New York sex offenders purged from Facebook and MySpace
NEW YORK (AP) — New laws passed in 25 states are making it easier for social networking giants Facebook and MySpace to purge their membership lists of convicted rapists, gropers and child molesters.
More than 3,500 offenders registered in New York have been kicked off the two popular Web sites in the months since the state implemented a law requiring sex- crime convicts to register their e-mail addresses, as well as their dwellings, attorney general Andrew Cuomo announced Tuesday.
Both MySpace and Facebook have long had policies banning sex offenders, and have routinely used state registries in the past to block tens of thousands of convicts from joining.
But the task of identifying convicts among millions of users has been both tricky and labor intensive, and the companies said Tuesday that New York’s new law and others like it are streamlining the process.

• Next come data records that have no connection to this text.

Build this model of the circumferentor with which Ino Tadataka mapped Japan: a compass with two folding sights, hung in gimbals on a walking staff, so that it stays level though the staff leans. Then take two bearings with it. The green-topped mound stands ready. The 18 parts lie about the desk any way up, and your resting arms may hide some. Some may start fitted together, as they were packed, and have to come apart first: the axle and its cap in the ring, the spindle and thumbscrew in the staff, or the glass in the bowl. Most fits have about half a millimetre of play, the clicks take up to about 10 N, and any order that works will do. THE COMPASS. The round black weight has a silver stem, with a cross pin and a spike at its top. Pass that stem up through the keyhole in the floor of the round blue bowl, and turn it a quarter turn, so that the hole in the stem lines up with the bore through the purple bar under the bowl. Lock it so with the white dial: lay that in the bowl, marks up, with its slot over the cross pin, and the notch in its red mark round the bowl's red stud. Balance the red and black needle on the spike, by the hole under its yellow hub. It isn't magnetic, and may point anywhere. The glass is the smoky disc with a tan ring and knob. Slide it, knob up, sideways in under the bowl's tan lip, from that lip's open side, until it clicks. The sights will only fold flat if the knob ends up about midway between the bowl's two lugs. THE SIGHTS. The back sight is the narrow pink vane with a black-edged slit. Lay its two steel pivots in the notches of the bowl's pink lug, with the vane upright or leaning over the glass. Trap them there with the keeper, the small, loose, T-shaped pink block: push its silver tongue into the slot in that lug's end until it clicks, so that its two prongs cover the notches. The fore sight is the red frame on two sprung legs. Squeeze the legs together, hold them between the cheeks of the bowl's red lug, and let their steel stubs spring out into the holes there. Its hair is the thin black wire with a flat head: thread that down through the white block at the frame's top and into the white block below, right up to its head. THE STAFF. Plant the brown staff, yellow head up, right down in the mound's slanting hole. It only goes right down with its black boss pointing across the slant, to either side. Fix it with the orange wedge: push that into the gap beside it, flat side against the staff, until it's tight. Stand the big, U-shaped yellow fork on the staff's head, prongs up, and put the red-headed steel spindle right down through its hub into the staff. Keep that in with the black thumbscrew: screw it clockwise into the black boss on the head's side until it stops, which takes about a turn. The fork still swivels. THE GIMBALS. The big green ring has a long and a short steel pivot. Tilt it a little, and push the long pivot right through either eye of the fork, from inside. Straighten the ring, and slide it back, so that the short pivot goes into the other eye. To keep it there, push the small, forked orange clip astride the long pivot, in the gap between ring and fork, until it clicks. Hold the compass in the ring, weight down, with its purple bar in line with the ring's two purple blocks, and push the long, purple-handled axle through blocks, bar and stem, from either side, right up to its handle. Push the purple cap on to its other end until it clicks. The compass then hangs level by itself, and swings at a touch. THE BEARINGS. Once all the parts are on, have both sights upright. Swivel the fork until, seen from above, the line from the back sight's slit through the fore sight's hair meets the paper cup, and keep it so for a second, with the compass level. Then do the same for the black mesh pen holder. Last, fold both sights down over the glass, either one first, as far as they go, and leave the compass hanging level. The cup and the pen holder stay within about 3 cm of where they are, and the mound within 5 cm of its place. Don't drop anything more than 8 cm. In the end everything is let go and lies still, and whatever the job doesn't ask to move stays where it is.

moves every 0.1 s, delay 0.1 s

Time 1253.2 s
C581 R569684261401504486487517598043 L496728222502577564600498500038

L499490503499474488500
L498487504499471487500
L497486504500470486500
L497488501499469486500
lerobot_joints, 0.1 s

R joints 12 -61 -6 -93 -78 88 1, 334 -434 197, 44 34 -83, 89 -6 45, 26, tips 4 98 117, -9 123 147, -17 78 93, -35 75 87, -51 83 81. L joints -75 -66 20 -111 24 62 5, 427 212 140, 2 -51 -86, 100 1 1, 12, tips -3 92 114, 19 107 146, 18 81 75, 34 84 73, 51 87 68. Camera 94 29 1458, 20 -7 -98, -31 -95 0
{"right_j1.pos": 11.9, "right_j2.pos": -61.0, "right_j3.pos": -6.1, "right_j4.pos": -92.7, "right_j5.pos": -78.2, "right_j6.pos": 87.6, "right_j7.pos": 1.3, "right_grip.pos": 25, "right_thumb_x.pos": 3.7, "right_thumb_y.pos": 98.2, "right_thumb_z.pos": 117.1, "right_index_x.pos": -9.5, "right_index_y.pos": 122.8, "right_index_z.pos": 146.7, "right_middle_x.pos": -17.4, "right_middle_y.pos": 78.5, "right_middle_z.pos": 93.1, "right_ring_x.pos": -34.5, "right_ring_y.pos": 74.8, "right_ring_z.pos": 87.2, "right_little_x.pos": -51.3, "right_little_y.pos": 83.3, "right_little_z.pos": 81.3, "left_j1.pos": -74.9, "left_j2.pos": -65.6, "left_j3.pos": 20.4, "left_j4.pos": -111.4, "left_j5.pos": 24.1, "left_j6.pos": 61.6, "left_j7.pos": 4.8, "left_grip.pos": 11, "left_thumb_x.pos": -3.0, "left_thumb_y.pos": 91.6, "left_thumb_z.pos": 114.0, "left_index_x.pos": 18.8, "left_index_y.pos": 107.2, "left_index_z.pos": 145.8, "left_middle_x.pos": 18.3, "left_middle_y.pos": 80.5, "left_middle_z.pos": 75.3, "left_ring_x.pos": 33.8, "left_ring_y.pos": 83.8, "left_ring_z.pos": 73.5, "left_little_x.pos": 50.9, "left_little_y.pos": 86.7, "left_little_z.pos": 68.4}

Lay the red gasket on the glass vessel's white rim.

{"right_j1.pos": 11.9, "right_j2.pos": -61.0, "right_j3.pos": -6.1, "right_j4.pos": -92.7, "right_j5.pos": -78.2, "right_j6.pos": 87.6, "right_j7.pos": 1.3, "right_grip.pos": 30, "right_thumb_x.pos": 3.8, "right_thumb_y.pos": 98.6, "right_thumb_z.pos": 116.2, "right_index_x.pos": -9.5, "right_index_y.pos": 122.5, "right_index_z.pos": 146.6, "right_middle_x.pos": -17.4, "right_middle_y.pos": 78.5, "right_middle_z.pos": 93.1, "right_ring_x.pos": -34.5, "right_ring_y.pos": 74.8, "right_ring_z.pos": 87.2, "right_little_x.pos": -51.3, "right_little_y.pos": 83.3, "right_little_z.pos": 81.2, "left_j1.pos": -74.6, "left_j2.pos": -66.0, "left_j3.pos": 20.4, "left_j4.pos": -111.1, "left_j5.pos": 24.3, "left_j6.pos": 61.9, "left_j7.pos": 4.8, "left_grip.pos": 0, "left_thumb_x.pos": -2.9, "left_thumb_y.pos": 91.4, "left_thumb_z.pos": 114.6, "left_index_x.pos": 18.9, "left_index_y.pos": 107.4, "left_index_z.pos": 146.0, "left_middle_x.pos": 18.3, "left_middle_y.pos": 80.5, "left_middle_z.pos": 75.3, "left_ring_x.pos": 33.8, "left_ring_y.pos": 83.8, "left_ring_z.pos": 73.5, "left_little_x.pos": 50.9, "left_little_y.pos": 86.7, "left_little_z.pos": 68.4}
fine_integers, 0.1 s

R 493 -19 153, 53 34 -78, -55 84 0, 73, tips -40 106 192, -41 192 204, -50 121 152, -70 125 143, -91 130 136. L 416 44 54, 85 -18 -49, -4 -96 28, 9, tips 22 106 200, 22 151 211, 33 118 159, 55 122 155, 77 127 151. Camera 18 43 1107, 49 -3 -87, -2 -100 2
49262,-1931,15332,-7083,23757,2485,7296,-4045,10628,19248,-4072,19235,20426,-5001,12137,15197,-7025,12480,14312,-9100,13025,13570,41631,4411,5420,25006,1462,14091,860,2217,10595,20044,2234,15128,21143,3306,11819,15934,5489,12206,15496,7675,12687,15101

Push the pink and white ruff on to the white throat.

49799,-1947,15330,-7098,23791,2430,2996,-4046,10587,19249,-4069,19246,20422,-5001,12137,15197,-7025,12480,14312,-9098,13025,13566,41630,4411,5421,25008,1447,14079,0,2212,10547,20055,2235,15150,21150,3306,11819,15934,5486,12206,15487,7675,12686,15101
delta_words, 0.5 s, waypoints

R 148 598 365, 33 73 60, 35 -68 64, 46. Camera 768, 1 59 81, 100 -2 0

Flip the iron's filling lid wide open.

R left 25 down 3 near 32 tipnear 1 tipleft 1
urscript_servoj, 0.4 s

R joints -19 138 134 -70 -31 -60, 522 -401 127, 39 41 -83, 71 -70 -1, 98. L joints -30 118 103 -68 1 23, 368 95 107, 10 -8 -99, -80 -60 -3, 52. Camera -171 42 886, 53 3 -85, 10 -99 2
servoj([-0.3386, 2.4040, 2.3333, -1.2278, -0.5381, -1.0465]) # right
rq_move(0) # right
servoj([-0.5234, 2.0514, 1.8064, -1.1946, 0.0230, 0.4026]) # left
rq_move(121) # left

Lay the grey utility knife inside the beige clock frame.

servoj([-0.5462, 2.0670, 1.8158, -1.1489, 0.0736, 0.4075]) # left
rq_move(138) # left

“Our program was very successful, but we wanted to add an extra layer of protection,” said Hemanshu Nigam, chief security officer of MySpace and its parent company, News Corp.
Over the past two years, half the states have passed sex-offender e-mail registration laws similar to the one now in place in New York.
Congress has also passed a law creating a national sex-offender e-mail registry, although it has not yet been implemented. The details of the system are still being developed by the U.S. Justice Department.
The registries are intended to solve a series of obstacles to efforts by social networking sites to keep offenders from enrolling.